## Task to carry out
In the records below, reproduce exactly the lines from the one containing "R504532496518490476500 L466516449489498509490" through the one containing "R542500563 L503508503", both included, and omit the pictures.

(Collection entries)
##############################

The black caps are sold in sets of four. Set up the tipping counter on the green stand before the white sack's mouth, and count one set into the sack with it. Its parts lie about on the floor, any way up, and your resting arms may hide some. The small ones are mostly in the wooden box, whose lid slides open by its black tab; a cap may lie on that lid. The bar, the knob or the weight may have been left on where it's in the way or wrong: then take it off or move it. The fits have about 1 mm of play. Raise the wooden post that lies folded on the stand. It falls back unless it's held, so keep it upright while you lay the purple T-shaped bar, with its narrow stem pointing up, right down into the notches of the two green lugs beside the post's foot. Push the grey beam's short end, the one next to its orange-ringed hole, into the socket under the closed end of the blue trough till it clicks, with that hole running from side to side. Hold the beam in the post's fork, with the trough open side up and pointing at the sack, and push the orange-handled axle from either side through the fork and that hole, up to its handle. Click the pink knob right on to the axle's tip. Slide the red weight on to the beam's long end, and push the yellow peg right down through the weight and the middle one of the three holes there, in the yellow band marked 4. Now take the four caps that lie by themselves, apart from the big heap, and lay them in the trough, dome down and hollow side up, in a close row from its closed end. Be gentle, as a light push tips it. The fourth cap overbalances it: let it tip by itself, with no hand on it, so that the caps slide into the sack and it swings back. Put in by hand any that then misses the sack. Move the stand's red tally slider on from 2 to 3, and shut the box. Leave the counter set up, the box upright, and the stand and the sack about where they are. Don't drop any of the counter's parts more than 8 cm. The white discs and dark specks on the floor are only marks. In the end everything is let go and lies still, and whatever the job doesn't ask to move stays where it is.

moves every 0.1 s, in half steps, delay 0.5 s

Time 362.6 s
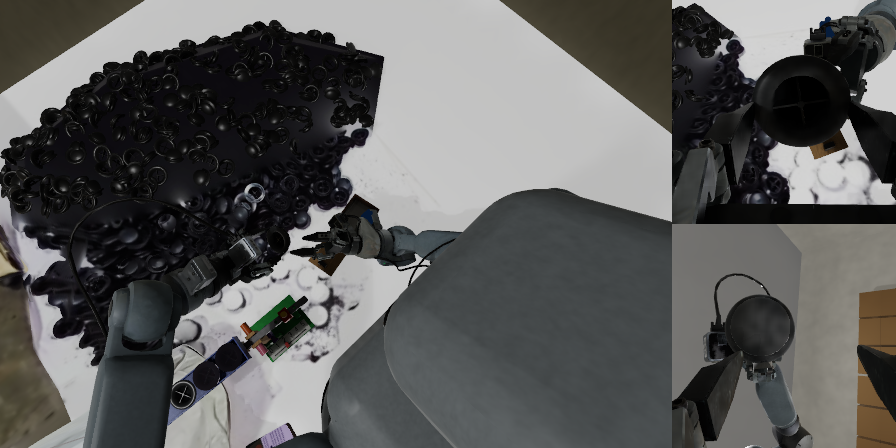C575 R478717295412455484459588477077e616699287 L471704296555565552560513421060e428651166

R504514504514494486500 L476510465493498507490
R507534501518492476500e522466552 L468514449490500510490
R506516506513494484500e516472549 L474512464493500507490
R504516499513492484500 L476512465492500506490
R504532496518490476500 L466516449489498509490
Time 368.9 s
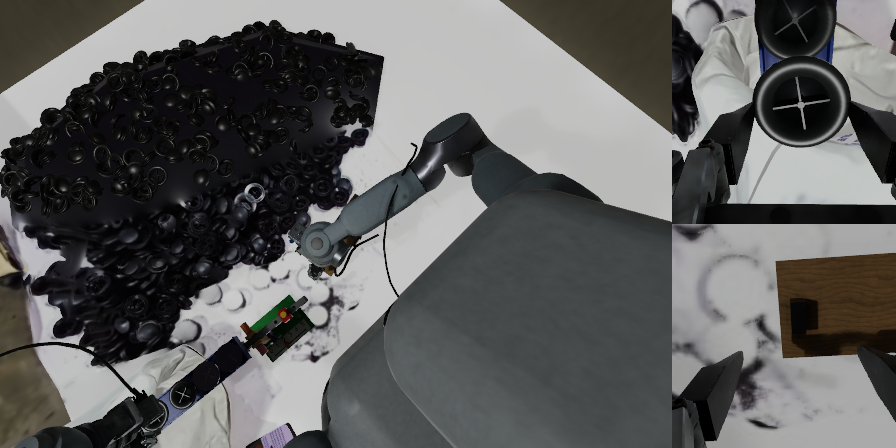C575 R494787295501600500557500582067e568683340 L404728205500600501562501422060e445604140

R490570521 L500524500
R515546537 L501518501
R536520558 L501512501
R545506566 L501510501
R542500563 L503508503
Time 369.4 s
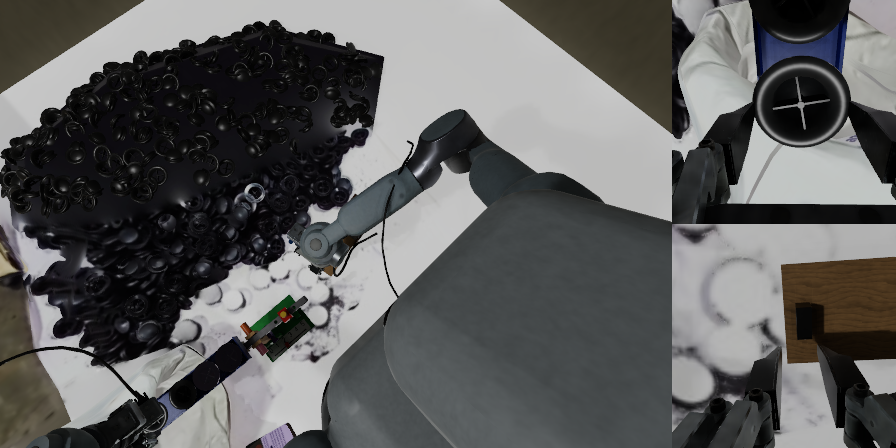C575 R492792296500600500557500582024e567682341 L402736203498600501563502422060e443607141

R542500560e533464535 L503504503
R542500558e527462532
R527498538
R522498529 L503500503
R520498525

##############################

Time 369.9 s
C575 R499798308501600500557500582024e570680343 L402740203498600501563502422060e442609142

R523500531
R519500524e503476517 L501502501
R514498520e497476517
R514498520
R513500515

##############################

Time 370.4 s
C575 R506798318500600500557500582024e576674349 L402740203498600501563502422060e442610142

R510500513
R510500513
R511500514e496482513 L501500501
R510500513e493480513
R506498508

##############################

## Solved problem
R504532496518490476500 L466516449489498509490
Time 368.9 s
C575 R494787295501600500557500582067e568683340 L404728205500600501562501422060e445604140

R490570521 L500524500
R515546537 L501518501
R536520558 L501512501
R545506566 L501510501
R542500563 L503508503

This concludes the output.